I placed the camera just down the hill from the food plot. On Monday, I checked the camera and there he was at 5:30 p.m. and on Tuesday 5:45 p.m. Now I knew where to hunt him. I was a little concerned when MAGA didn’t show up on Wednesday. I knew I need to get back to the club before he changed his pattern.

So, on Thursday, Sept. 29, I got an early start. I got my work done by lunch and made the two-hour trip south. It was a clear day with temps in the low 60s and breezy. I suspected that MAGA was bedded down in an area between the food plot and the road less than 100 yards from the road, but if I was going to get the drop on this deer, I would have to come in downwind. This meant I had to circle around the 20 acres to cut him off. I wasn’t sure but traditionally the does on this tract would often bed in a thick area just behind the food plot. I needed to get between him and the does. With bow in hand and my stand on my back, I slowly started slipping in. Fortunately it was breezy that evening, and I was able to use the wind to help cover my movements.

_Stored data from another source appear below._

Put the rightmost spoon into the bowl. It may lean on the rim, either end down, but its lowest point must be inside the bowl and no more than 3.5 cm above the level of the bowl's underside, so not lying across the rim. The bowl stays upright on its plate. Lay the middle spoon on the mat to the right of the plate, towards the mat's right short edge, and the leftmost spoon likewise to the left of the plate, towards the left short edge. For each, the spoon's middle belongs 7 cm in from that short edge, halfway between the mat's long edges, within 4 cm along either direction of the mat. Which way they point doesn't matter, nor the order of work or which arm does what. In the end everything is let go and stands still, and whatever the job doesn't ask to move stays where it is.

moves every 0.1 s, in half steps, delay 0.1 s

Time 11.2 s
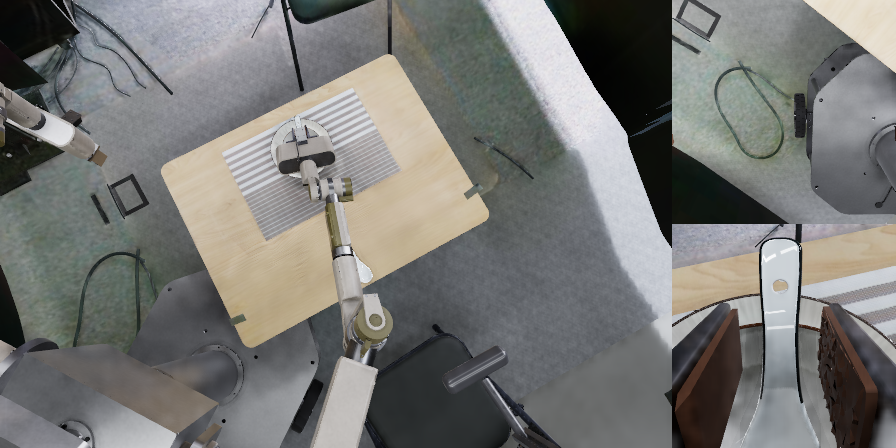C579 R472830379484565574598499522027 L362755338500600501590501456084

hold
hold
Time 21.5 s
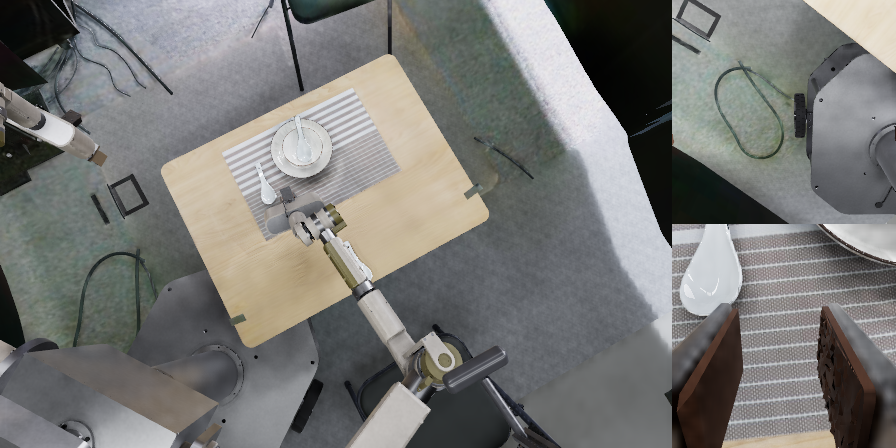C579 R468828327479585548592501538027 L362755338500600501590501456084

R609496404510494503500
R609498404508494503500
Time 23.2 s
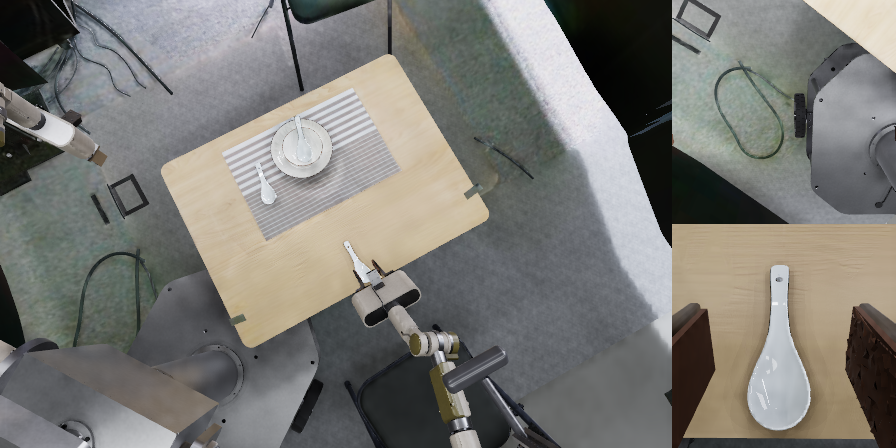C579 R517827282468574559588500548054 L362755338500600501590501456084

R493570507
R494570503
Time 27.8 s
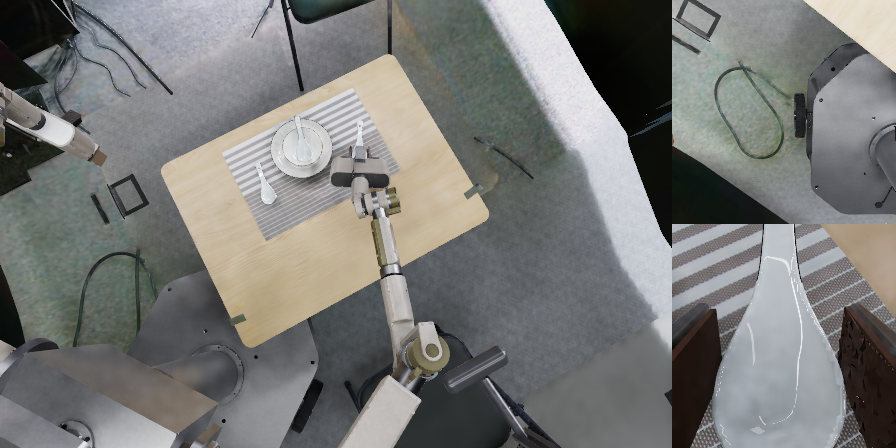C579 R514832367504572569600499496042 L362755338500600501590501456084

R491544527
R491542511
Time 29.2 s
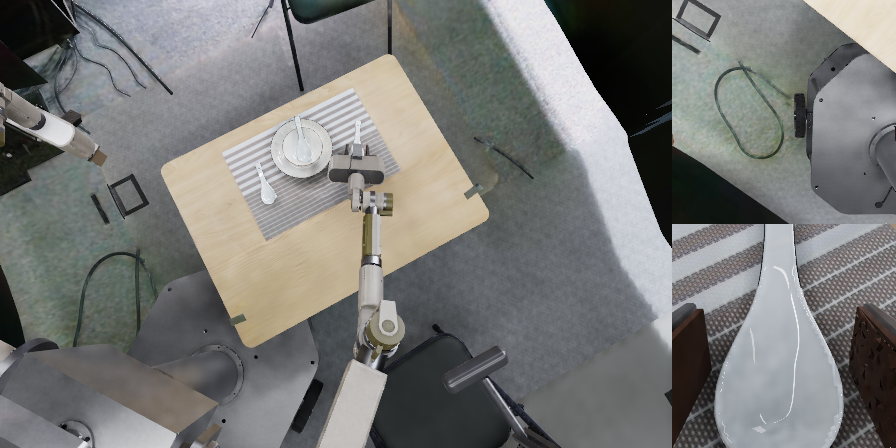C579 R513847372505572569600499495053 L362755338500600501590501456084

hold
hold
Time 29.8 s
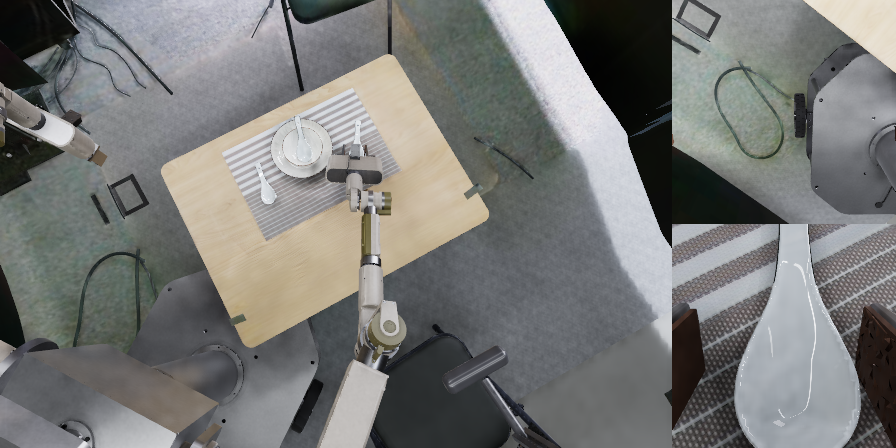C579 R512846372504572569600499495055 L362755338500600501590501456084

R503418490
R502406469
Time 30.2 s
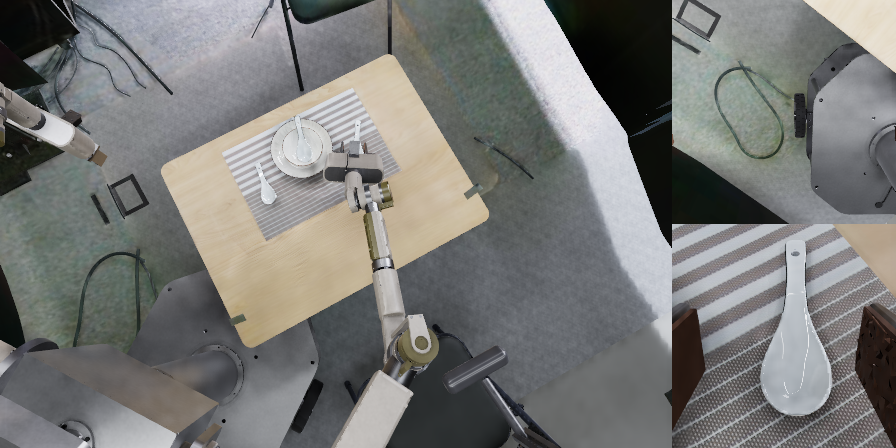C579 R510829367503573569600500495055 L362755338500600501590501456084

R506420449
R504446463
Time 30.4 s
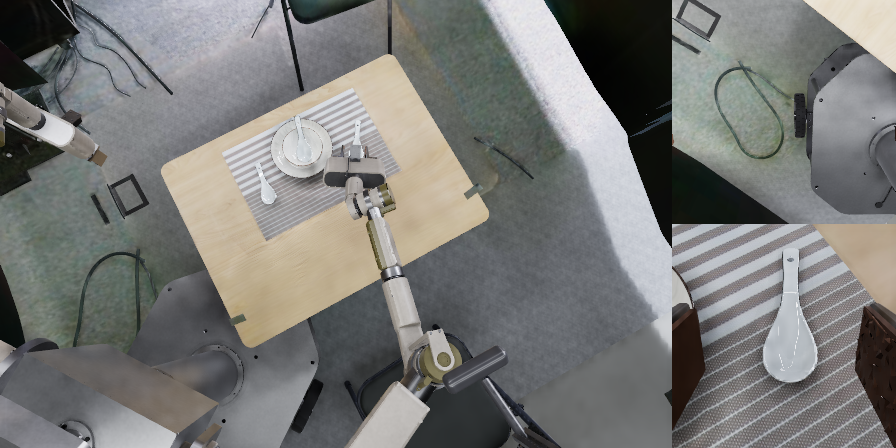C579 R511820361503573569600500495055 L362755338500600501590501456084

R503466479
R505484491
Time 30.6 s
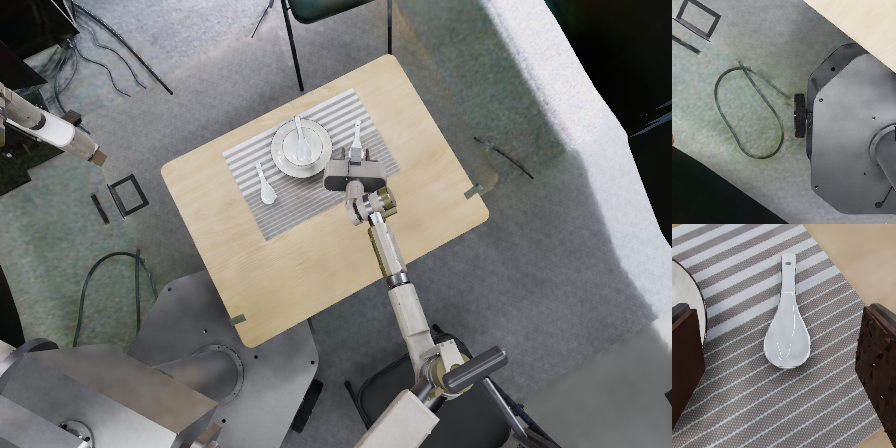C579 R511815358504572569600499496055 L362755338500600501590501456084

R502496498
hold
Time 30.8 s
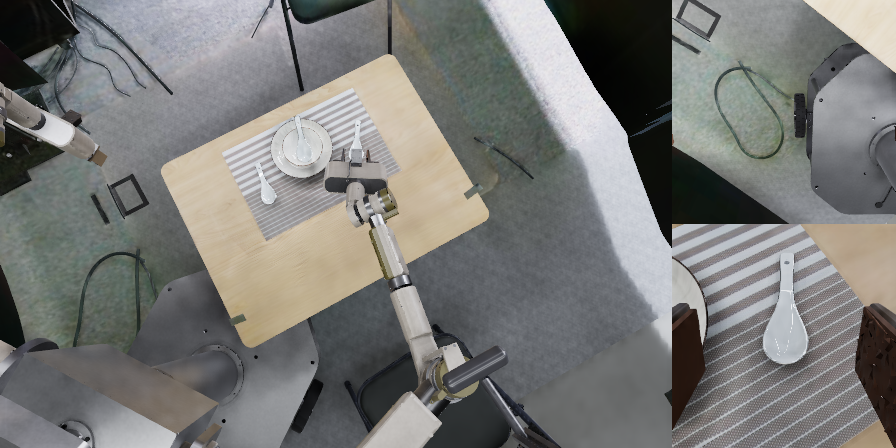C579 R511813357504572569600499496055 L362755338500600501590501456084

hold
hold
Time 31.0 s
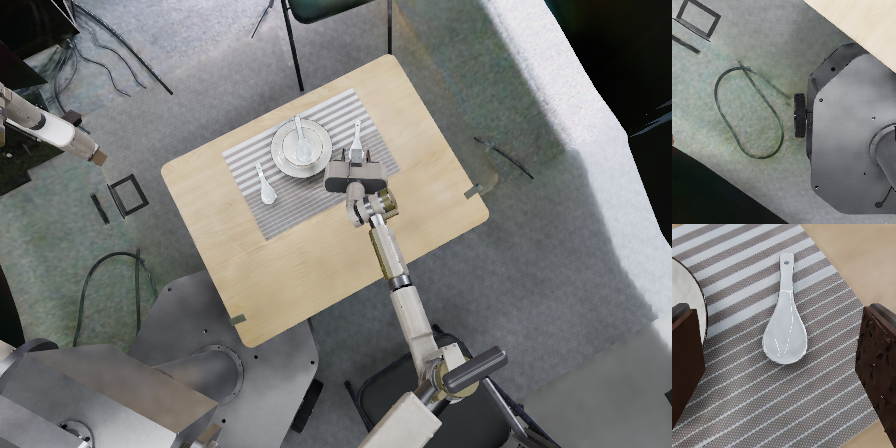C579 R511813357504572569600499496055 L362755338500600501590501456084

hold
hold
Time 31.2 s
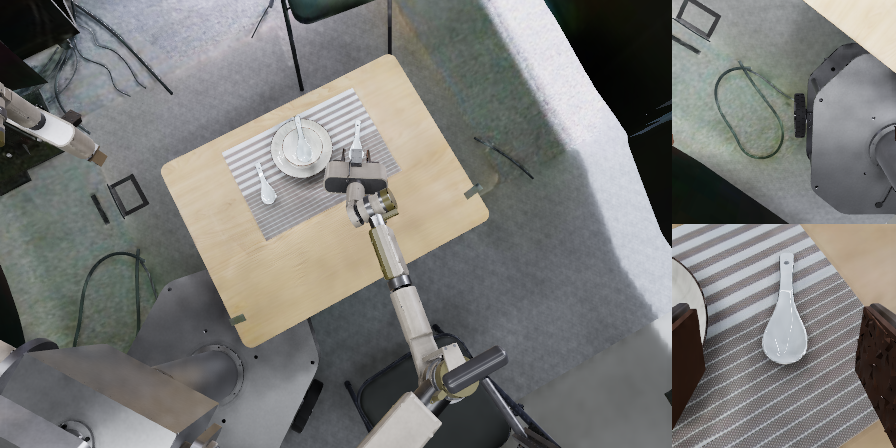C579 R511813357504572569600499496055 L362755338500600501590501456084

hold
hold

I spent an hour moving a few steps at a time as the wind would blow. As I was sneaking downwind of the bedding area where I suspected some does would be bedded, about 60 yards up the hill I saw a deer stand up. I froze. My first thought was that it was MAGA. However, it was a doe. I just knew at any second she was going to start blowing, stomping and carrying on and my chance of getting in quiet were done. She only blew one time as I stood there frozen while she was waiting for me to make a move. Eventually, she turned to the left and slowly walked up the hill. Crisis avoided.

I pressed on about another 40 yards and set up in a small pine tree about two-thirds of the way from the top of the hill. I slowly climbed up the tree, again using the breeze to hide the sound of the climber. I stopped about 14 feet up. I was just off an old logging road that ran from the top of the hill to the bottom. I was facing up the hill with a dogwood tree on the uphill side of me with some thick foliage. I climbed up just high enough to see over it in hopes it would give me some coverage if a deer came in from the top of the hill. From my vantage point, I could see about 40 yards in both directions on the logging road with a couple of holes to my left and right that I could shoot through. When I finally got settled in, it was a little after 4 o’clock. Now all that was left to do was wait.

At around 5:30, I could here some blue jays start fussing to my left and down in the creek bottom. They were maybe 50 yards or so from me. That was not where I was guessing MAGA would be bedded, but it could him, I thought.

Sure enough, 15 minutes later, I could see his rack to my left just over the saplings. I drew my bow, and he stopped in a small opening. He was standing broadside at 25 yards just perfectly, but just as I was settling in my pin, he turned and started walking straight toward me. Now, I’m thinking I will have to let him walk past me before I get another shot opportunity. The issue was that if he got past me, he would be downwind and smell me pretty quick since I wasn’t very high in the tree.

When he closed to within 10 yards, I could feel the adrenaline, and it was getting a little more difficult to hold my draw. At the last second, he turned uphill and gave me a 5-yard quartering-away shot. I released the arrow, and it found its mark. MAGA gave a big mule kick and plowed through the woods, crashing 40 yards or so right on the other side of a 10-foot deep gully. Luckily, when I went to recover him, I still had some of that adrenaline I mentioned earlier or I don’t know how we would have gotten back across that gully.

And just like that, all thanks be to God, who has blessed me far more than I could ever deserve and blessed me with the opportunity to live in a country where I have the opportunity to hunt these majestic  animals. At age 50, I got my first bow buck and my first Pope and Young.

MAGA was 5 1/2 years old,  grossed 130 3/8 inches and had a net score of 128 7/8 inches. As a cherry on top of my 2022 season, Nov. 27, 2022, I was blessed to harvest the biggest-bodied deer ever, another big mature 8.